As a prominent commercial leader, Lawrence felt it his duty to get into the building society business, for this was providing cheap housing for the growing Melbourne population. Early in the boom, he became chairman of the Victoria Mutual Building Society. As affairs developed, he became a founder and treasurer of the Colonial Permanent Building Society and a director of the Victorian Estate Co. Ltd, a speculative enterprise. He had to find profitable outlets for his ample investment funds, and he started to lend out his depositors’ savings on the security of leasehold properties.

By the second half of 1891, the industrial slump had become so serious that many members of building societies were unable to keep up their regular payments. At the same time, most of the land boomers (to whom he had made large advances) were becoming seriously embarrassed for cash. The Victoria Mutual Building Society was forced to close its doors. There was a restructuring under the name of St. James’ Building Society, but financial problems persisted and it was the finish of Lawrence’s reputation as a sound financier.

In the meanwhile, the affairs of the Australian Widows’ Fund (A.W.F.) also reached a crisis, for the Fund had loaned £30,000 to the West Melbourne Land Company under the personal guarantee of Benjamin J. Fink (an entrepreneurial financier of mythical proportions), whose fortunes and those of the Company burst at the same time, paying a half-penny in the pound. The A.W.F. applied to the Supreme Court on the grounds that their funds had been procured by fraud. The case was settled out of court, there being a satisfactory arrangement with the return of money to the A.W.F.

Lawrence held out against the final act of insolvency until 1895 and the A.W.F. struggled on for some years longer. In 1896 the A.W.F. wrote off £125,000 capital to help cover its losses of the boom period. By 1910 the Fund still had not recovered its position. The directors of the Fund approached the Mutual Life Association of Australasia (which had just absorbed the Citizens’ Life Company) and the subsequent amalgamation became the giant M.L.C. organization of to-day.

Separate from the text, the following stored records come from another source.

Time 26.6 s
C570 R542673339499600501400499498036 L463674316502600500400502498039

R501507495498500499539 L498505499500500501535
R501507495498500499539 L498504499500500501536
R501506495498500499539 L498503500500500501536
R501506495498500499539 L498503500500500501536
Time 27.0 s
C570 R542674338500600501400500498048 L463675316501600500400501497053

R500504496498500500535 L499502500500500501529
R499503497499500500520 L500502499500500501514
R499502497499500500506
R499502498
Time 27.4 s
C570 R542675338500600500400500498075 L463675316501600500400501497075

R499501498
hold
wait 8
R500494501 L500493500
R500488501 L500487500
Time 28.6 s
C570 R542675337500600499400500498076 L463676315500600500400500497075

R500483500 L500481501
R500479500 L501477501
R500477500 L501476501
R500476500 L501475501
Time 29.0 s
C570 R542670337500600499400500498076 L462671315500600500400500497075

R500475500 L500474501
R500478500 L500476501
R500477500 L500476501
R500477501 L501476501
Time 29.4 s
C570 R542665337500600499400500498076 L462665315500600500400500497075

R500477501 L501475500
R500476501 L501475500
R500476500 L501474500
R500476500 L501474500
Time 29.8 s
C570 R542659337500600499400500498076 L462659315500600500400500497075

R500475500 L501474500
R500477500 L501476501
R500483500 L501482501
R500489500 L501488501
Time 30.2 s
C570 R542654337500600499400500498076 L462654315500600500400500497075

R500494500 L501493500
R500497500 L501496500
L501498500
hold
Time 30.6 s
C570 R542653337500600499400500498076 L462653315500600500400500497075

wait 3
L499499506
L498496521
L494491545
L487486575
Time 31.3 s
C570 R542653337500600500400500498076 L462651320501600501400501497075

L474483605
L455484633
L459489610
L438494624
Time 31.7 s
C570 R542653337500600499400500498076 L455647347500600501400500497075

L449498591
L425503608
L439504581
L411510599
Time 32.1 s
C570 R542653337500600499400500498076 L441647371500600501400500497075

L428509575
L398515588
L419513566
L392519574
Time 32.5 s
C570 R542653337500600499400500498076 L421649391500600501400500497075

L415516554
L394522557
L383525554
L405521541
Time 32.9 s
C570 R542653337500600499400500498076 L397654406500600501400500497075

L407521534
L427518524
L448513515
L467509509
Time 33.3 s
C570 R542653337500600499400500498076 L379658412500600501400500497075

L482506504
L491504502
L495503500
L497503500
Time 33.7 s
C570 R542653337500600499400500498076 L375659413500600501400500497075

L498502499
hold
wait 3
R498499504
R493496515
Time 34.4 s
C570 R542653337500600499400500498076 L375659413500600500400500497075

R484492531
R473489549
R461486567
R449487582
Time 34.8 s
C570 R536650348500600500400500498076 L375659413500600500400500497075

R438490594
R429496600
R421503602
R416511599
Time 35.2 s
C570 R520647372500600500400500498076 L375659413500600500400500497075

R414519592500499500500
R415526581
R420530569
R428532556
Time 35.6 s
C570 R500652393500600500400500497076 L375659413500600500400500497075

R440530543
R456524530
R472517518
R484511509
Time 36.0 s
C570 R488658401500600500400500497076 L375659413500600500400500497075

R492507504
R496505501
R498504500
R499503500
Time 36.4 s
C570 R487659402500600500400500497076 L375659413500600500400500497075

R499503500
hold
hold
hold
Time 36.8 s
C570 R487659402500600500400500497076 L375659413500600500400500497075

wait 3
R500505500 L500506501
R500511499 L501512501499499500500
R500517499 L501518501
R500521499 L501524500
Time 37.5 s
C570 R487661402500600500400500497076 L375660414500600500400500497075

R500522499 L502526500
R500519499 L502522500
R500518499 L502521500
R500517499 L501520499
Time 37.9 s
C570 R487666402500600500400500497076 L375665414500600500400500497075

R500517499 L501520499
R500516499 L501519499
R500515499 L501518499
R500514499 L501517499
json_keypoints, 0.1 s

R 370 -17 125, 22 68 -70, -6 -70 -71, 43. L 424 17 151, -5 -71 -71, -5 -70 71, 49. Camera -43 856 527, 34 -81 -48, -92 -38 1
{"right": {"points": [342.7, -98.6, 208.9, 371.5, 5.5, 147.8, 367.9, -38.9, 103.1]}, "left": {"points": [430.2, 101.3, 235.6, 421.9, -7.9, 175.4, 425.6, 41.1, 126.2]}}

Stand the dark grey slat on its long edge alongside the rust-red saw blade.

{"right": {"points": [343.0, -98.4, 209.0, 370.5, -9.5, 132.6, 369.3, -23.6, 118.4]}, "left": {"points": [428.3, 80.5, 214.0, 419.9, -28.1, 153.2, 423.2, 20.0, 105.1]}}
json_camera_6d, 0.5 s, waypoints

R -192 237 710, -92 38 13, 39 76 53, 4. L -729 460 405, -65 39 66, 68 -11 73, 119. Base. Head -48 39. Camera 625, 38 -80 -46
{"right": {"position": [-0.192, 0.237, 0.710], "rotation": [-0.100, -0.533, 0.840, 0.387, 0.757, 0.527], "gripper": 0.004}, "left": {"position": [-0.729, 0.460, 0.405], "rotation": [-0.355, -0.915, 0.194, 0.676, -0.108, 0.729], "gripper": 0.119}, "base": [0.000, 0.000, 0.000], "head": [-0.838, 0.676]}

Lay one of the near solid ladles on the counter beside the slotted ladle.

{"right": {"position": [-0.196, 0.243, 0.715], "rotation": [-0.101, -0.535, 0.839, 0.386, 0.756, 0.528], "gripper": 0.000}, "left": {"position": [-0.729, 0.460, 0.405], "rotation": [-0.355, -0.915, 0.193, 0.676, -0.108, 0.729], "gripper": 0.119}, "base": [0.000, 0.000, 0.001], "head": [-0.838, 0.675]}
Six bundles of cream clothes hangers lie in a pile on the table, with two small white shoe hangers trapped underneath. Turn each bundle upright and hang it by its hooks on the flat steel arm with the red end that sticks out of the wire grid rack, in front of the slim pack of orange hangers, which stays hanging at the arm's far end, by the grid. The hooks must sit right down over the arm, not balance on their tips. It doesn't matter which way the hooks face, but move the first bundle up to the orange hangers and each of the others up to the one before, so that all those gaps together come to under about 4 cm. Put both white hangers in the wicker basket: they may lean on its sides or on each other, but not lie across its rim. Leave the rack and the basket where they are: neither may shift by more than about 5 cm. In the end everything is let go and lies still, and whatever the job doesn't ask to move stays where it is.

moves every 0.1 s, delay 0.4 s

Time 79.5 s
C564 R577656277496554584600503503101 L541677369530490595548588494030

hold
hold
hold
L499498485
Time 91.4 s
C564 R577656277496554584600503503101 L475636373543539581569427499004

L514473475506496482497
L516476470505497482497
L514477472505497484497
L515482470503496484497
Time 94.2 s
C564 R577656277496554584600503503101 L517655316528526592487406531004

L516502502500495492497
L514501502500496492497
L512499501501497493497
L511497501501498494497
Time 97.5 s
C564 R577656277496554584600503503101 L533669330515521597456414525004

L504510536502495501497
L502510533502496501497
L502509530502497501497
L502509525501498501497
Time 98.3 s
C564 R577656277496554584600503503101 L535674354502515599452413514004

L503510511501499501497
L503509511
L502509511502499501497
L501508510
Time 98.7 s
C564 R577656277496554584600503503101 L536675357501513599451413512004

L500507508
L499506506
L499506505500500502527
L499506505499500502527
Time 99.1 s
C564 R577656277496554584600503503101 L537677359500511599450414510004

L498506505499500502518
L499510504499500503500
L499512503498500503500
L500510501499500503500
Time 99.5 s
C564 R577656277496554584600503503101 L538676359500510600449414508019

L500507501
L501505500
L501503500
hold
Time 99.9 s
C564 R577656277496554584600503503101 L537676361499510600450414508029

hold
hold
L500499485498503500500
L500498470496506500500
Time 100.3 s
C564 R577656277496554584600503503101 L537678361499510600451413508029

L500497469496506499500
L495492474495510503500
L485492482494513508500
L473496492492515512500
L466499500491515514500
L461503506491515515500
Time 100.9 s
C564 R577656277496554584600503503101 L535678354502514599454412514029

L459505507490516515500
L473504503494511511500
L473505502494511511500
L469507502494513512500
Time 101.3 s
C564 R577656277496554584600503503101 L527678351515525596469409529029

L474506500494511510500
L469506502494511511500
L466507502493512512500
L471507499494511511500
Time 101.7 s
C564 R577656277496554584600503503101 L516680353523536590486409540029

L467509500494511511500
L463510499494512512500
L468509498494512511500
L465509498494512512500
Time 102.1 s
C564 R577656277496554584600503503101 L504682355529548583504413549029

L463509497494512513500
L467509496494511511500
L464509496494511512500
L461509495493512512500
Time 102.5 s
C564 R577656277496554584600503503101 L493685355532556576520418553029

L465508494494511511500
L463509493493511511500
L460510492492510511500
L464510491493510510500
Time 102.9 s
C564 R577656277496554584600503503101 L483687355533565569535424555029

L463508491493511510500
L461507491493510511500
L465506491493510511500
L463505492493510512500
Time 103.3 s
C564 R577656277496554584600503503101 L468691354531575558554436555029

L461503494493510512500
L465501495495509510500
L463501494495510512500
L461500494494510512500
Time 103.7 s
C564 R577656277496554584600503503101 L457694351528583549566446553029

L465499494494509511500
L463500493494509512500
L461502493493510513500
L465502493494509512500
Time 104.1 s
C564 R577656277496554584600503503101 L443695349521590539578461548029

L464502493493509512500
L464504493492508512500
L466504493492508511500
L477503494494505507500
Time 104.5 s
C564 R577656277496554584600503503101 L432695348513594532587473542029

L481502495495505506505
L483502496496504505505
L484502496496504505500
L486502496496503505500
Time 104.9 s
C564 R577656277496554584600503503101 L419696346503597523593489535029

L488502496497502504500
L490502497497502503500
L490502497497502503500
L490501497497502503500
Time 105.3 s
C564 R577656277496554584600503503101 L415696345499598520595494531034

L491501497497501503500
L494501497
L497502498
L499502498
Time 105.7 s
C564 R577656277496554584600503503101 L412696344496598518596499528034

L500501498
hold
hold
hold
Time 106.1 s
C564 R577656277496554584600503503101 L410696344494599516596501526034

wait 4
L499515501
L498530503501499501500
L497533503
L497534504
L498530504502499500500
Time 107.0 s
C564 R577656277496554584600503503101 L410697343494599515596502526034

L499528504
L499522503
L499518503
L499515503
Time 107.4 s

Acknowledgment: This paper is largely based on Michael Cannon’s “The Land Boomers” Melbourne University Press, 2nd paperback edition 1995, both the text and Figure 2. This remarkable book is a wonderful historical account of Melbourne’s troubled financial past.

This paper was published in The N.S.W. Philatelist, February 2004, Volume 26, Number 1, pages 17-19.

Addendum August 2007: This cover was sent from Sydney to Molong in 1904 and the use of the green half-penny stamp was allowed as the cover was not sealed (Figure 3).

The flap on the reverse of the cover has been enlarged so that the text can be read (Figure 4).